3. Real Madrid vs. PSG: ¯_(ツ)_/¯

It is one of the great joys of PSG in the Champions League. What on earth are you supposed to make of them? It is a truism that has now seemingly infected the players themselves that what happens in Ligue 1 is hermetically sealed from events in Europe. A 1-0 loss to Nice over the weekend? Meh.

What seems to matter rather more is the fitness of Kylian Mbappe, who suffered something of an unnecessary knock in training on Monday. Even that brings with it as many questions and answers. Throughout PSG’s years of extravagance, the point has been repeatedly made that they look like a more solid team when they are one superstar down. But do the same rules apply when the one absentee is the player who has been the most devastating in the Champions League? Who knows?

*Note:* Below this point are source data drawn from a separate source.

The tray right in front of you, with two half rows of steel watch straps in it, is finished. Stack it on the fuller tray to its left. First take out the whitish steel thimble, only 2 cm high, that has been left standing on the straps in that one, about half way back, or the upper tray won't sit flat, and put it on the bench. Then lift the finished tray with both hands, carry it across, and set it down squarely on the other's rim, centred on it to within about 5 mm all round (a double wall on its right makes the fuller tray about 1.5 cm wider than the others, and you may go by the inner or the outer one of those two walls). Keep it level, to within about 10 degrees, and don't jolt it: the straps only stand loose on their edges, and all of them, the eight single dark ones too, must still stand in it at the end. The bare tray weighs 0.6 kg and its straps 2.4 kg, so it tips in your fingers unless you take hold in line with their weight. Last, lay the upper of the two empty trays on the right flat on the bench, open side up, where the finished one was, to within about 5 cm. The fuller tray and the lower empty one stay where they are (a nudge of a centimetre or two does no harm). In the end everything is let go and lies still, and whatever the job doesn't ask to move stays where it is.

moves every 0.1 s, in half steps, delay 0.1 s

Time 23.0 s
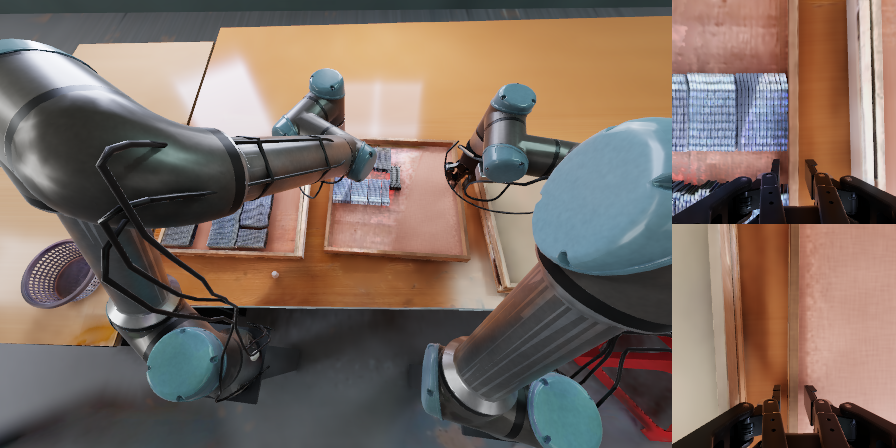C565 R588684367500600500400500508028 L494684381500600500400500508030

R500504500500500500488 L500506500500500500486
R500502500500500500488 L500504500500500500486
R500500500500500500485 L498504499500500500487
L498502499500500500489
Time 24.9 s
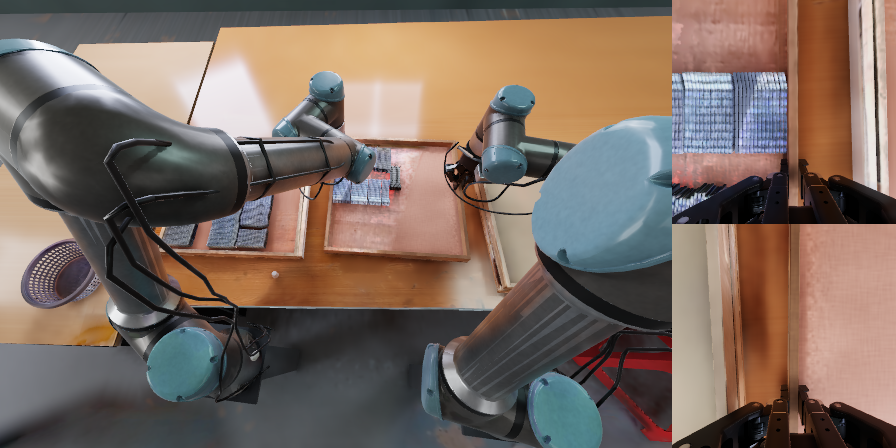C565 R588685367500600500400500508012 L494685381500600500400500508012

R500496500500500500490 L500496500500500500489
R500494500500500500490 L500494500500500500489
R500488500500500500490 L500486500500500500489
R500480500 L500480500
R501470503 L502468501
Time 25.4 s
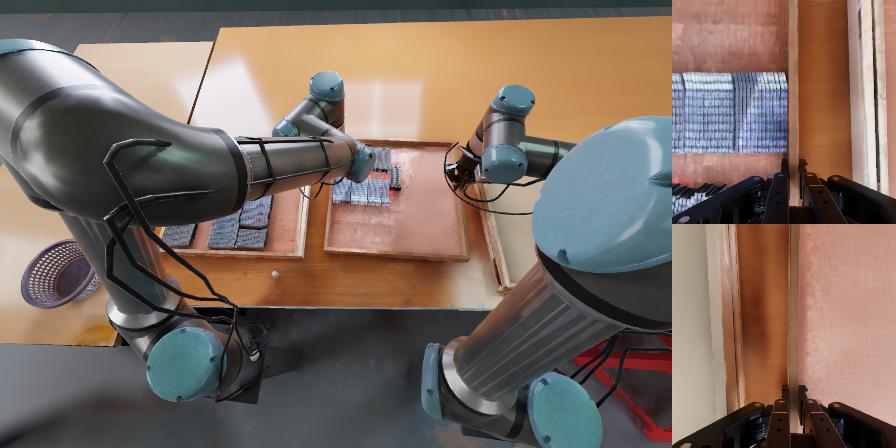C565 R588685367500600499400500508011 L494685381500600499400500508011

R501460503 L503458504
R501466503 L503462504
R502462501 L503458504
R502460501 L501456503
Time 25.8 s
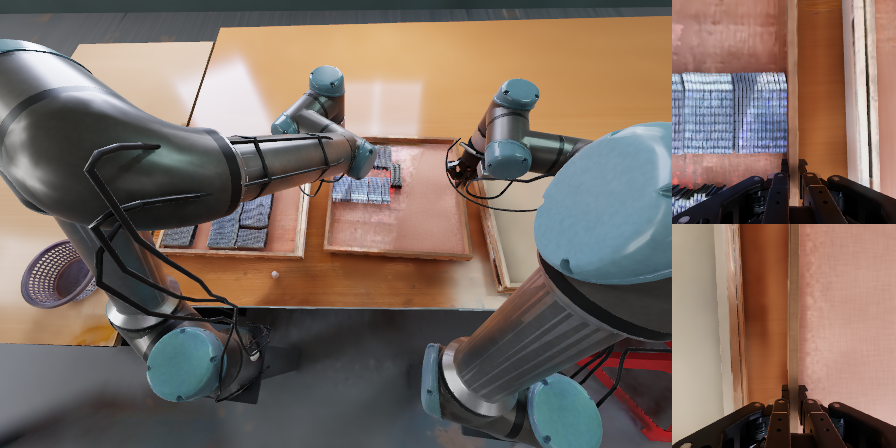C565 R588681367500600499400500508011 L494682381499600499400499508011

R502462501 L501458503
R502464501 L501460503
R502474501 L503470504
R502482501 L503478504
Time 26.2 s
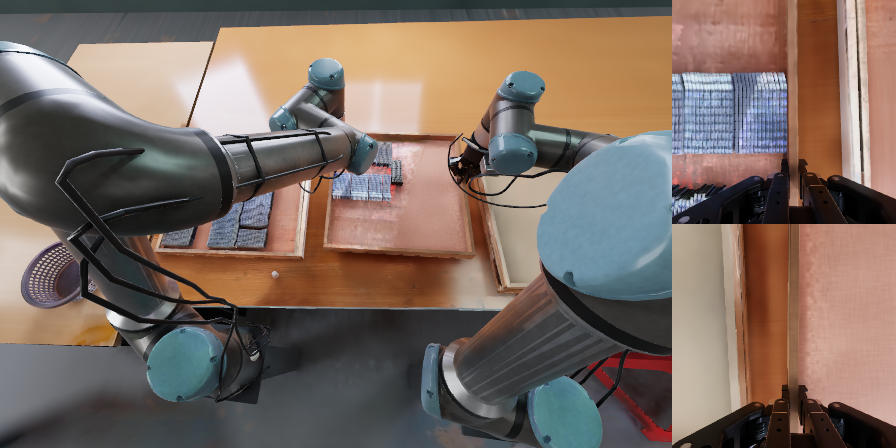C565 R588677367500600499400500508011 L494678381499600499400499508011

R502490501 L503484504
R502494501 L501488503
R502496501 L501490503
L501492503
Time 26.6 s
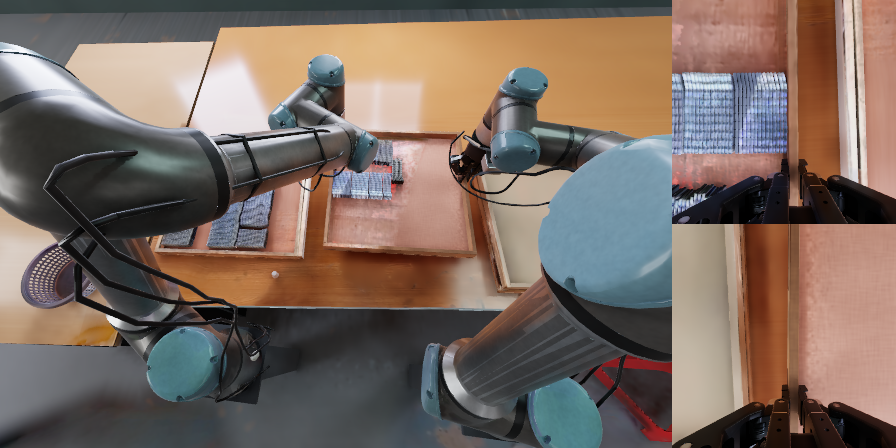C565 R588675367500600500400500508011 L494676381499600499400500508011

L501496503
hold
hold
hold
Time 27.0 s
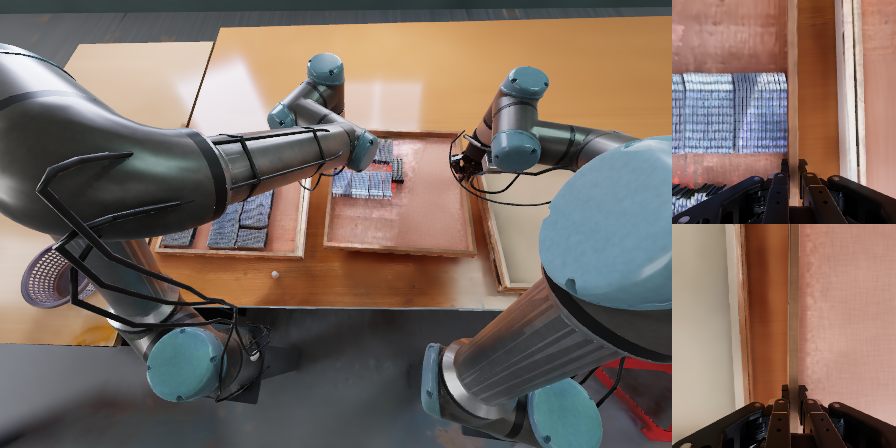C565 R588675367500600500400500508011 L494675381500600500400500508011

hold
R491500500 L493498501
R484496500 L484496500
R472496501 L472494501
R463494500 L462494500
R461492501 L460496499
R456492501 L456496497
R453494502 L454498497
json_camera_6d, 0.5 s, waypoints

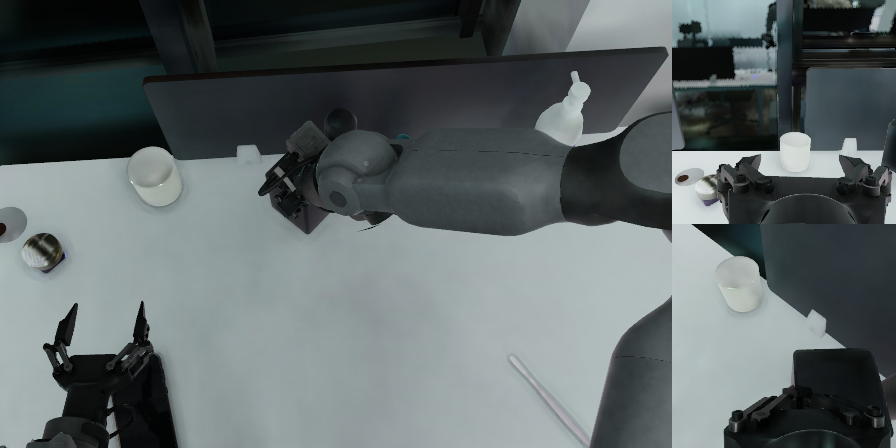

Usually at this juncture, with so much unclear about Wednesday’s game, one might look back to the first leg and see what insights we could gleam from that. And yet Real Madrid’s performance was so astonishingly bizarre that perhaps all we can conclude is that they won’t do it again. Carlo Ancelotti, the grand old duke of European football, seemed to have been completely discombobulated by the absence of away goals from this season’s Champions League. Perhaps he misread the new rules and came to the conclusion that whichever team scores the fewest in their road game goes through to the quarterfinals. How else to explain a game plan that seemed to encompass a mass retreat to the Madrid penalty area?

Featured Game | Real Madrid vs. PSG

Even if the draw was swept away from The Meringues by a moment of Mbappe magic, a one-goal deficit is not too great a task for Real Madrid to overturn. They have scored eight goals in three games since then, including an impressive thumping of Real Sociedad over the weekend. There is clearly talent there to win almost any Champions League tie, but the key figures who have parted over the last few years took with them Madrid’s sense of inevitability; when Sergio Ramos and Cristiano Ronaldo, in particular, were in this team, you believed that no deficit was beyond them.

Instead, what this tie has is perhaps the greatest sense of unknowability about this tie. A resounding win seems plausible for any team that includes Neymar and Lionel Messi but would you be shocked if PSG blew it all?